Comment. Blog 24 dealt with Lanciana v Alderuccio  VSC 198 which held that a solicitor lodging a caveat on behalf of a client was not liable for compensation under the Transfer of Land Act s. 118. The Court of Appeal confirmed this in Lanciana v Alderuccio  VSCA 152 (12 June 2020).
The facts and relevant legislation were (for convenience largely copied from Blog 24) –
- The plaintiff and Bloomingdale Holdings Pty Ltd (Bloomingdale) were equal unitholders in two trusts. The sole shareholder and director of Bloomingdale was Antonio Gangemi.
- In 2001 – 2 the trustee of one trust purchased a property and the trustee of the other trust purchased another property.
- A dispute arose between the plaintiff and Gangemi concerning their business dealings and rights in respect of both properties.

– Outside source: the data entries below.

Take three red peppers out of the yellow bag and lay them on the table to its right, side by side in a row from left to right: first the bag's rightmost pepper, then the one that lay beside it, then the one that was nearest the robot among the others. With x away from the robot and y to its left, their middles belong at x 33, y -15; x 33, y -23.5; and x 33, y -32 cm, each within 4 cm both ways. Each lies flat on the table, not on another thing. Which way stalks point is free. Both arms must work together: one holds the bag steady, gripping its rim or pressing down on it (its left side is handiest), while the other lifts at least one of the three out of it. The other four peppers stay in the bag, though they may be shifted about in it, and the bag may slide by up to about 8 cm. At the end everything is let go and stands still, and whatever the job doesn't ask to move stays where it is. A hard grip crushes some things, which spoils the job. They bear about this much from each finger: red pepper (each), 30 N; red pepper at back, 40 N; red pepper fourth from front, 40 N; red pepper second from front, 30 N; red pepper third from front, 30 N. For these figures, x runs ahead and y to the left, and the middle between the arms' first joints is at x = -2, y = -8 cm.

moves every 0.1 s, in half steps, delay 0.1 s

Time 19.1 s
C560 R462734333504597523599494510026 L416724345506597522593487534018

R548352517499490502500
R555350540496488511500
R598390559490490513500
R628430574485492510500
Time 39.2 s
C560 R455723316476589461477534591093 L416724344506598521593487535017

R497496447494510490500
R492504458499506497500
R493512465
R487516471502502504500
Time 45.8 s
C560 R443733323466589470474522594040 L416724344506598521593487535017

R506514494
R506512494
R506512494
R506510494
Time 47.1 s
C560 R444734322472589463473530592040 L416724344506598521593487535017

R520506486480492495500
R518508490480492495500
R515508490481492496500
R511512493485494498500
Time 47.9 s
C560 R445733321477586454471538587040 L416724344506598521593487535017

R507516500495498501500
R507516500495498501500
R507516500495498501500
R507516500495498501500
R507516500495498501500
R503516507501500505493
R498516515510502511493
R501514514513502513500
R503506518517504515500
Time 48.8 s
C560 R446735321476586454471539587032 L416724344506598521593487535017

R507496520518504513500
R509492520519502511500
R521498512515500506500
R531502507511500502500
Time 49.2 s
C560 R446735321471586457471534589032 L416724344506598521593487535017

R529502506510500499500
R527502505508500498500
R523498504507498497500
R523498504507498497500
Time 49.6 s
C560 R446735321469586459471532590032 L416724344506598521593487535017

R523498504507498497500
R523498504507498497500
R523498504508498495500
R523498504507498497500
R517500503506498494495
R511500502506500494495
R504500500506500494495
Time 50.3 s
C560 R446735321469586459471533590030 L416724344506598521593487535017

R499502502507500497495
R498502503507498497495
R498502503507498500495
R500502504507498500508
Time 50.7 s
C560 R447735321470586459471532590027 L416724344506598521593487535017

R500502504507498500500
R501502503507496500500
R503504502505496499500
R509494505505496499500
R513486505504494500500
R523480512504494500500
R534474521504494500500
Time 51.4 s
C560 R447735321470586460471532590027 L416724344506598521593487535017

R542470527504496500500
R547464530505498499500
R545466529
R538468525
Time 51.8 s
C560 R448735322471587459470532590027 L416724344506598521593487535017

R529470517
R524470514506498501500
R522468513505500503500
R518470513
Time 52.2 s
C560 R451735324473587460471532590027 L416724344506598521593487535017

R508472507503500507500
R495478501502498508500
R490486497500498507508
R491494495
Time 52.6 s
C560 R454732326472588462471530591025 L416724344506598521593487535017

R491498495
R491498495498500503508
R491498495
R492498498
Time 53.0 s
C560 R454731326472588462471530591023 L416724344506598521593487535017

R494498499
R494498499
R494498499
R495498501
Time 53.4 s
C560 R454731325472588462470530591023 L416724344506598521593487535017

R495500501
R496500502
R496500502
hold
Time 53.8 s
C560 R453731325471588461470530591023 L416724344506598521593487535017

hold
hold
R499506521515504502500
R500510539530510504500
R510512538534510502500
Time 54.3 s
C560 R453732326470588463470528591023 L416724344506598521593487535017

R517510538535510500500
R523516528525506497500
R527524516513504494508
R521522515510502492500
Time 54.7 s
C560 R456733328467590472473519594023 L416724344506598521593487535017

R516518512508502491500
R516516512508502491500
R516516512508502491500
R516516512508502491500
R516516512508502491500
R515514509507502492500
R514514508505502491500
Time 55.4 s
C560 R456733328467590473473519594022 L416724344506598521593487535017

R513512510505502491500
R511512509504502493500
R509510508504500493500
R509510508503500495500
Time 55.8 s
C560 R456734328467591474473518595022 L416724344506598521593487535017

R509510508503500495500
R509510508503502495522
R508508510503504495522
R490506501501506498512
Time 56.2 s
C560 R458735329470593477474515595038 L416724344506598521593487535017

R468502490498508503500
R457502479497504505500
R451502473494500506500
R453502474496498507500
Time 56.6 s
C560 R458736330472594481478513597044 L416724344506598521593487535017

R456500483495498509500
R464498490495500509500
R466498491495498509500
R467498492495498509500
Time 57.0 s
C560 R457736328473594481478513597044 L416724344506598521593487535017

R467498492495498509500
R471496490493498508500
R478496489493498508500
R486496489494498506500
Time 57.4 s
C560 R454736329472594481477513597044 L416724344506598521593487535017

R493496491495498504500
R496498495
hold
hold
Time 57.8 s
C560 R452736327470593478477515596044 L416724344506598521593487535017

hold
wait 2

The defendants acted as solicitors for Bloomingdale and Gangemi.
- In 2003 the dispute was settled by an agreement whereby Gangemi’s and Bloomingdale’s interests in both properties would be transferred to the plaintiff or his entities. This transfer to the plaintiff occurred, on which he became solely entitled to the beneficial interest in both properties, and caveats lodged on behalf of Bloomingdale over both properties were withdrawn.
- However, on 29 March 2005, the defendants as “Alderuccio Solicitors” lodged caveats over both properties on behalf of Bloomingdale as caveator, claiming an equitable estate in fee simple pursuant to a deed of trust dated 25 February 2002 between Bloomingdale and both trustees. The caveats identified “Alderuccio Solicitors” as the address for service of notice and were signed by an “agent being a Current Practitioner under the Legal Practice Act 1996”.
- The plaintiff alleged that these 2005 caveats caused it loss and damage.
- Section 118 provided that –
“Any person lodging with the Registrar without reasonable cause any caveat under this Act shall be liable to make to any person who sustains damage thereby such compensation as the Court deems just and orders”.
- The plaintiff sued the defendants alleging that when the 2005 caveats were lodged they knew or ought to have known that Bloomingdale did not have a caveatable interest and could not reasonably have held an honest belief based on reasonable grounds that it had a caveatable interest.
- Moore J held that the solicitors were not “a person” lodging a caveat for the purposes of s. 118. The plaintiff applied for leave to appeal.
The Court of Appeal (Tate, Hargrave and Emerton JJA) refused leave to appeal holding –
- The reasoning of Moore J was correct. 
- Insofar as a caveat is lodged by an agent of a person claiming an interest in land, the agent stood in the shoes of that person. The act of lodging the caveat was the act of the principal. The acts of the respondents in lodging the caveats were the acts of Bloomingdale. 
- Section 118 was to be read in tandem with s. 89(1). The person “who lodged the caveat” was (s 89(1)) “Any person claiming any estate or interest in the land …”. 
- Authorities on “reasonable cause” under s. 118 were Edmonds v Donovan (2005) 12 VR 513,  VSCA 27; New Galaxy Investments Pty Ltd v Tomson  NSWCA 153 and (the subject of Blog 9) KB Corporate Pty Ltd v Sayfe  VSC 623  (Mukhtar AsJ). 
- The fact that ss. 89(1) and 118 used the words “any person” rather than “the caveator” was a function of the fact that both the “claiming” and the “lodging” preceded the “recording” of the caveat in s. 89(2). The opening phrase “[a]ny person lodging” in s. 118 was in the present tense because that was the point in time at which the question of “reasonable cause” was to be assessed, that is, when the person is about to lodge or is in the course of lodging the caveat and the caveat had not yet been recorded.